A 4ISRnet report confirms that the Coast Guard intends to have a full range of communications equipment on the new Heavy Polar Icebreaker, up to an including military secure satellite communications.

“Communication is severely degraded at higher latitudes, beyond 65 degrees north and south,” said Eric Nagel, a spokesman for the Coast Guard’s acquisition directorate. “Coast Guard polar icebreakers need to be able to communicate in Polar Regions with a wide range of groups from commercial shipping and recreational boaters to scientific researchers. The polar icebreakers also need to maintain network connectivity with the Department of Homeland Security, Department of Defense and other federal and international partners.”

 

 

JPALS landing aid for Coast Guard?

US Navy Photo. JPALS tactical prototype

The Navy has already chose Joint Precision Approach & Landing Systems (JPALS) and BreakingDefense reports Raytheon is offering it to the Air Force and Army. Perhaps the Coast Guard should take a look. Like the Navy, the Coast Guard operates aircraft from moving ships, with perhaps even more  “pitch, roll, surge, sway, heave, yaw, and translation”
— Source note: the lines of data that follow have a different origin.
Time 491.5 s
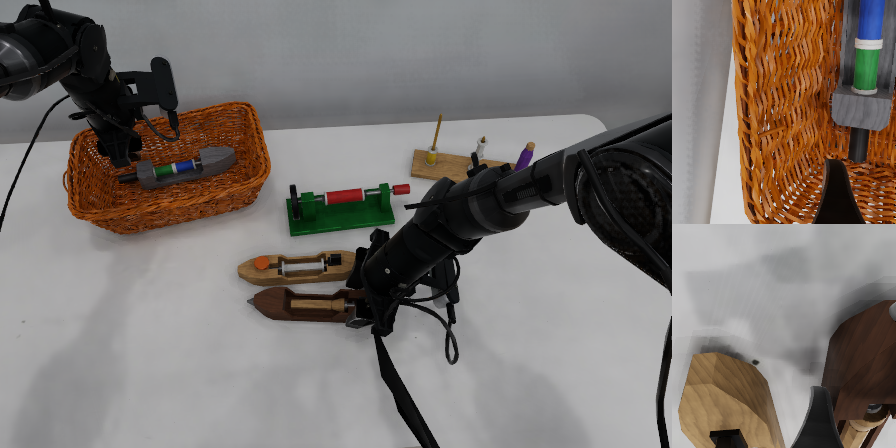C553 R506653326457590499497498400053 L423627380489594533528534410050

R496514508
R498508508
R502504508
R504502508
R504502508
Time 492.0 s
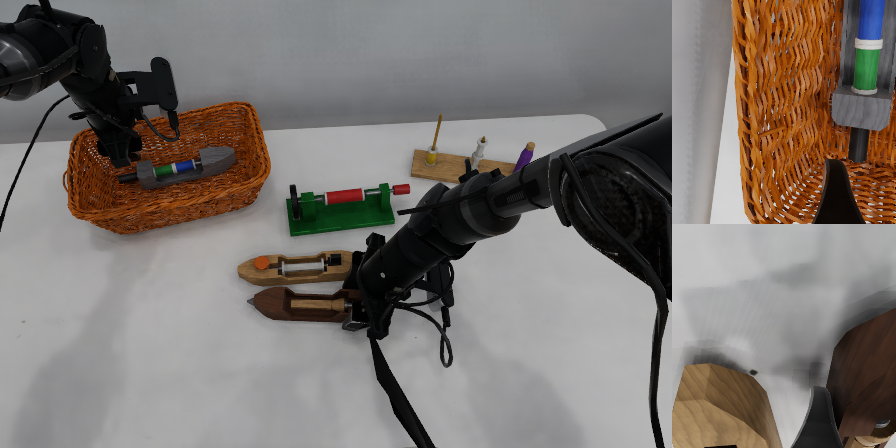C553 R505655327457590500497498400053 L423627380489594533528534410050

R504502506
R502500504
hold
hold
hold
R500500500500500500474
JPALS fills the role of a TACAN, giving bearing and range to the landing area, but does it with much greater accuracy, directing the aircraft to a 20 cm (7.8″) square area, using differential GPS. It does it all in any weather and zero visibility with very low probability of intercept and in an encrypted format by data link, minimizing the need for radio communications.

Every time we turn on TACAN we broadcast the position of ship. 

Potentially it can provide a autonomous recovery for aircraft and UAVs.

“What’s more, Raytheon is finishing development of a capability for JPALS to take over the flight controls and bring the aircraft in for an automated landing with no input from the pilot – or potentially with no pilot on board at all. That is why the Navy has contracted with Raytheon to put JPALS on its future MQ-25 carrier-based drone.”

Maybe our over-the-horizon boats could use it too.

JANUS, the Standard Underwater Language

NATO has announced,

The NATO Science and Technology Organization’s Centre for Maritime Research and Experimentation has developed a standard for underwater acoustic communications called JANUS, which is recognised as a NATO standard by all NATO Allies since 24 March 2017. This marks the first time that a digital underwater communication protocol has been acknowledged at international level and opens the way to develop many exciting underwater communication applications.

I think this might become important to us. It is not just a military system.

Thanks to EagleSpeak for bringing this to my attention.